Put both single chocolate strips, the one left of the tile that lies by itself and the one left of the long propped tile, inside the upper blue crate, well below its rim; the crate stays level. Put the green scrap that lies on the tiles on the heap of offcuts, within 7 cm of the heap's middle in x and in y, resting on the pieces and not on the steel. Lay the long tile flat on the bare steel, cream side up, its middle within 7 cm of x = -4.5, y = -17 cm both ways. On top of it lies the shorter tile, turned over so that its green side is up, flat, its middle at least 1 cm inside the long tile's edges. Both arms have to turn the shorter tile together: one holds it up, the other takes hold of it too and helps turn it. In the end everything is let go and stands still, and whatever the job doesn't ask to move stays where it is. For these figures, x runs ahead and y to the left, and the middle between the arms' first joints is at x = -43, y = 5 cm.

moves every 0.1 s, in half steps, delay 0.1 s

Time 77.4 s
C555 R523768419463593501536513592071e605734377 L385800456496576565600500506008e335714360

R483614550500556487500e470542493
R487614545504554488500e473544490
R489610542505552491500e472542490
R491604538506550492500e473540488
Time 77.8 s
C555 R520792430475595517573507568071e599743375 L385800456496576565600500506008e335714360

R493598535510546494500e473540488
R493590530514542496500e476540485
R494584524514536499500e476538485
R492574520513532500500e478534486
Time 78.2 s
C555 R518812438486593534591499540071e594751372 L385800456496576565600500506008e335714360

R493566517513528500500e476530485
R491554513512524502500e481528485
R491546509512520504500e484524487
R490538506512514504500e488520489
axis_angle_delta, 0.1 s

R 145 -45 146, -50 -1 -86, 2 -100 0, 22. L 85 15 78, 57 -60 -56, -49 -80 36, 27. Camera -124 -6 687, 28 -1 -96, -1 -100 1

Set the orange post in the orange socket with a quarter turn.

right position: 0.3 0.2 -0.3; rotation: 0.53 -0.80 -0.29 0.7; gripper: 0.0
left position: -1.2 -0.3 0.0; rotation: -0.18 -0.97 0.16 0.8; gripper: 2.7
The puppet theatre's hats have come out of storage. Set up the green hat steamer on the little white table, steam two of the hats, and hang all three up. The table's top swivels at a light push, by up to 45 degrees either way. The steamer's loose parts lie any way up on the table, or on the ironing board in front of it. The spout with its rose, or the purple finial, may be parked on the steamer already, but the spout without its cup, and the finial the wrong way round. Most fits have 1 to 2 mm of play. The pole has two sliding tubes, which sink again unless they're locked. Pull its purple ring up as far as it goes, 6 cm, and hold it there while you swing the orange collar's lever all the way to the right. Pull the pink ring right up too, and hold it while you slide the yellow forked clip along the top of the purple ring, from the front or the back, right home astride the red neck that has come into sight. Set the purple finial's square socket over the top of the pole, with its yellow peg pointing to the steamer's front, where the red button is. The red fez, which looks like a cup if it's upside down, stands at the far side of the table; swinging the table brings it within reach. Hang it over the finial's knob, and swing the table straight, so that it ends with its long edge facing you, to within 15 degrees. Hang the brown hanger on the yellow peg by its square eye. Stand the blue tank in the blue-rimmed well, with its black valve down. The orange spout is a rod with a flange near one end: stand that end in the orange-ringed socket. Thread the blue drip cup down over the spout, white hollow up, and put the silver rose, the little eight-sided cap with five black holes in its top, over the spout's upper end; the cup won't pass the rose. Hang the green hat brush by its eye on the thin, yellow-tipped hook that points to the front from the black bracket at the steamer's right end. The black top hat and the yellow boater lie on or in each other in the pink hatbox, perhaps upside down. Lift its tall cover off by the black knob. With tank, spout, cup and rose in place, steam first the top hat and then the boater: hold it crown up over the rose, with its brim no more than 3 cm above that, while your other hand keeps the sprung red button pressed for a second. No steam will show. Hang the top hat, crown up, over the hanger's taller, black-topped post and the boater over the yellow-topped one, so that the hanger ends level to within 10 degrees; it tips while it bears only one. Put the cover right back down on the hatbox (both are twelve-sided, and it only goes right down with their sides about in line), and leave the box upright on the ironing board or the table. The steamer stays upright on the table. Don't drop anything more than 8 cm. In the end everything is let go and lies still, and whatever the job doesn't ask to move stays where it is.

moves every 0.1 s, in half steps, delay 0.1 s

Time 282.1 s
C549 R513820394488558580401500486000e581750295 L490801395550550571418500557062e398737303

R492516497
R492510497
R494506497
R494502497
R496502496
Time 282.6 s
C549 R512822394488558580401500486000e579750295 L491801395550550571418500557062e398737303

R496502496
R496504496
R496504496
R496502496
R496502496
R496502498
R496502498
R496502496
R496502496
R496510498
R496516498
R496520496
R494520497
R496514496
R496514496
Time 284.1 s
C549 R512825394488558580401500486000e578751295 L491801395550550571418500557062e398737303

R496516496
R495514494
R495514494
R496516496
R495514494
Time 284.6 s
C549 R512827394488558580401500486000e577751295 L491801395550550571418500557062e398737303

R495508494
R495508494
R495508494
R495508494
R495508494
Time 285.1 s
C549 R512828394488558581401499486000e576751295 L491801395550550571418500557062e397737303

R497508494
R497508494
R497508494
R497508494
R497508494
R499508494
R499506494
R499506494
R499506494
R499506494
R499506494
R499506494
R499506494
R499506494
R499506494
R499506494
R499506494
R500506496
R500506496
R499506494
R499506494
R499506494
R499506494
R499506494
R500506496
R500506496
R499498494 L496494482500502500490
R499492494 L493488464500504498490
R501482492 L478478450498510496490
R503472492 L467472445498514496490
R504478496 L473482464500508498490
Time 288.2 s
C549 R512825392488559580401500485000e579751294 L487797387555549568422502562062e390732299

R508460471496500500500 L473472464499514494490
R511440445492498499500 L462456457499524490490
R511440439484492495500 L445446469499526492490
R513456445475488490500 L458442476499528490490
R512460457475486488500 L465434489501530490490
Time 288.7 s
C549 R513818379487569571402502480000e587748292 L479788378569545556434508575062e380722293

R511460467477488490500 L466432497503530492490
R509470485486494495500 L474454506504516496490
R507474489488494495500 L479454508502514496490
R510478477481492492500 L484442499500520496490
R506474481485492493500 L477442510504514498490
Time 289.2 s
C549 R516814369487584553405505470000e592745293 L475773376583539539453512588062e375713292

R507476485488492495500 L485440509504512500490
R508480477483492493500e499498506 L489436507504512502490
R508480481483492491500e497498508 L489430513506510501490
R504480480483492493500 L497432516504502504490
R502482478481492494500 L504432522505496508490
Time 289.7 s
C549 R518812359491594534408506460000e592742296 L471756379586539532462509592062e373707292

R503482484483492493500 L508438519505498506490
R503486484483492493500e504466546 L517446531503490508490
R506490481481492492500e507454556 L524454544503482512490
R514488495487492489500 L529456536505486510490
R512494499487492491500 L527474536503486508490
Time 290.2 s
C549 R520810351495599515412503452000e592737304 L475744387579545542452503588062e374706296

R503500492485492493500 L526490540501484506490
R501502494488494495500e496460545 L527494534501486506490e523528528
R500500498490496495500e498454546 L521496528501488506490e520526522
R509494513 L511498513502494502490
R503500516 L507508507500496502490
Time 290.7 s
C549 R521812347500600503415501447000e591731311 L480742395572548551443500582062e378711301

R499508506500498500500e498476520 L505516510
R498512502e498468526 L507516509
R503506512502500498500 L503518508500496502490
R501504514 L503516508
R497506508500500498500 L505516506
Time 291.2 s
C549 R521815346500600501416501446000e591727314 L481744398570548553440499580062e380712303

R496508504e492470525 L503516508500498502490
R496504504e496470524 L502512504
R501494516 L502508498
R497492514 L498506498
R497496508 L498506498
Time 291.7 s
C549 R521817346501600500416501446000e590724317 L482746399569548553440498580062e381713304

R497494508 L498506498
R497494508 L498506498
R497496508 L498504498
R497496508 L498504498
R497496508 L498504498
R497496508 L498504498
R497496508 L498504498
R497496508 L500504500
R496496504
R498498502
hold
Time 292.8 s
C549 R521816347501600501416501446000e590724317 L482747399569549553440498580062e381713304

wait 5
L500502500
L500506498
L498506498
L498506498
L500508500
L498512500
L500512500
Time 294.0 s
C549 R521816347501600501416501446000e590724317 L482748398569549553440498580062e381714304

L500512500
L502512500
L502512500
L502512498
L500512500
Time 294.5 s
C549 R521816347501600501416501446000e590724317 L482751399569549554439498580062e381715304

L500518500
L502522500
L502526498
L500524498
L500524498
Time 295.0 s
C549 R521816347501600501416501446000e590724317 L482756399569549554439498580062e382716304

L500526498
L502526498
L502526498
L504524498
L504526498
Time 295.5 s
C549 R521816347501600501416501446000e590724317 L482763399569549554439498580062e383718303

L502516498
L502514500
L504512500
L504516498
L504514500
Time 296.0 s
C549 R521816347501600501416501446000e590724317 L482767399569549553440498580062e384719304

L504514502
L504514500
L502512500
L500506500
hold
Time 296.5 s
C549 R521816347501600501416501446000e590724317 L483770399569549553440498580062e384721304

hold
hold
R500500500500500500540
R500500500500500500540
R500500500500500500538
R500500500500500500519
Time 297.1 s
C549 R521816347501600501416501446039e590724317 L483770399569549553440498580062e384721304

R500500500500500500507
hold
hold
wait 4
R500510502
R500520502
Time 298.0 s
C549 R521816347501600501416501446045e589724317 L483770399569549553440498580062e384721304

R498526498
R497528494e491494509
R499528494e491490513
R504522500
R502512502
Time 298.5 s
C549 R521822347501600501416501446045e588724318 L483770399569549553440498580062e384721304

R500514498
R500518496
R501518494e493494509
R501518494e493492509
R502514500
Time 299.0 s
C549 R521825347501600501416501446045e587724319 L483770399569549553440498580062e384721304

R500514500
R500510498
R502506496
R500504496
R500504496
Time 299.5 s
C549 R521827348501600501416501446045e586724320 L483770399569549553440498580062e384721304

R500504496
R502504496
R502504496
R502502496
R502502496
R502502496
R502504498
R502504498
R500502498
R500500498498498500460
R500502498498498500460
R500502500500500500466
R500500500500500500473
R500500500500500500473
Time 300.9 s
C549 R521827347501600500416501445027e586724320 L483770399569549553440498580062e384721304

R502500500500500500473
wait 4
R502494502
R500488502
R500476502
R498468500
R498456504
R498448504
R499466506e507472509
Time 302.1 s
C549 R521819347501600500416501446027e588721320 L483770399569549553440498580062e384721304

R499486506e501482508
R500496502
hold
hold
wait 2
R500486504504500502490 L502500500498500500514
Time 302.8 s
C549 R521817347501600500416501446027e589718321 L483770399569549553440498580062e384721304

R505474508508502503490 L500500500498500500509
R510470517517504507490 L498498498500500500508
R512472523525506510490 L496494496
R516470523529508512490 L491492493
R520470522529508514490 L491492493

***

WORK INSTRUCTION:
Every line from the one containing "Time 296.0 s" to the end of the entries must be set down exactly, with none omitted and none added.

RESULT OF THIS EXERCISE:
Time 296.0 s
C549 R521816347501600501416501446000e590724317 L482767399569549553440498580062e384719304

L504514502
L504514500
L502512500
L500506500
hold
Time 296.5 s
C549 R521816347501600501416501446000e590724317 L483770399569549553440498580062e384721304

hold
hold
R500500500500500500540
R500500500500500500540
R500500500500500500538
R500500500500500500519
Time 297.1 s
C549 R521816347501600501416501446039e590724317 L483770399569549553440498580062e384721304

R500500500500500500507
hold
hold
wait 4
R500510502
R500520502
Time 298.0 s
C549 R521816347501600501416501446045e589724317 L483770399569549553440498580062e384721304

R498526498
R497528494e491494509
R499528494e491490513
R504522500
R502512502
Time 298.5 s
C549 R521822347501600501416501446045e588724318 L483770399569549553440498580062e384721304

R500514498
R500518496
R501518494e493494509
R501518494e493492509
R502514500
Time 299.0 s
C549 R521825347501600501416501446045e587724319 L483770399569549553440498580062e384721304

R500514500
R500510498
R502506496
R500504496
R500504496
Time 299.5 s
C549 R521827348501600501416501446045e586724320 L483770399569549553440498580062e384721304

R500504496
R502504496
R502504496
R502502496
R502502496
R502502496
R502504498
R502504498
R500502498
R500500498498498500460
R500502498498498500460
R500502500500500500466
R500500500500500500473
R500500500500500500473
Time 300.9 s
C549 R521827347501600500416501445027e586724320 L483770399569549553440498580062e384721304

R502500500500500500473
wait 4
R502494502
R500488502
R500476502
R498468500
R498456504
R498448504
R499466506e507472509
Time 302.1 s
C549 R521819347501600500416501446027e588721320 L483770399569549553440498580062e384721304

R499486506e501482508
R500496502
hold
hold
wait 2
R500486504504500502490 L502500500498500500514
Time 302.8 s
C549 R521817347501600500416501446027e589718321 L483770399569549553440498580062e384721304

R505474508508502503490 L500500500498500500509
R510470517517504507490 L498498498500500500508
R512472523525506510490 L496494496
R516470523529508512490 L491492493
R520470522529508514490 L491492493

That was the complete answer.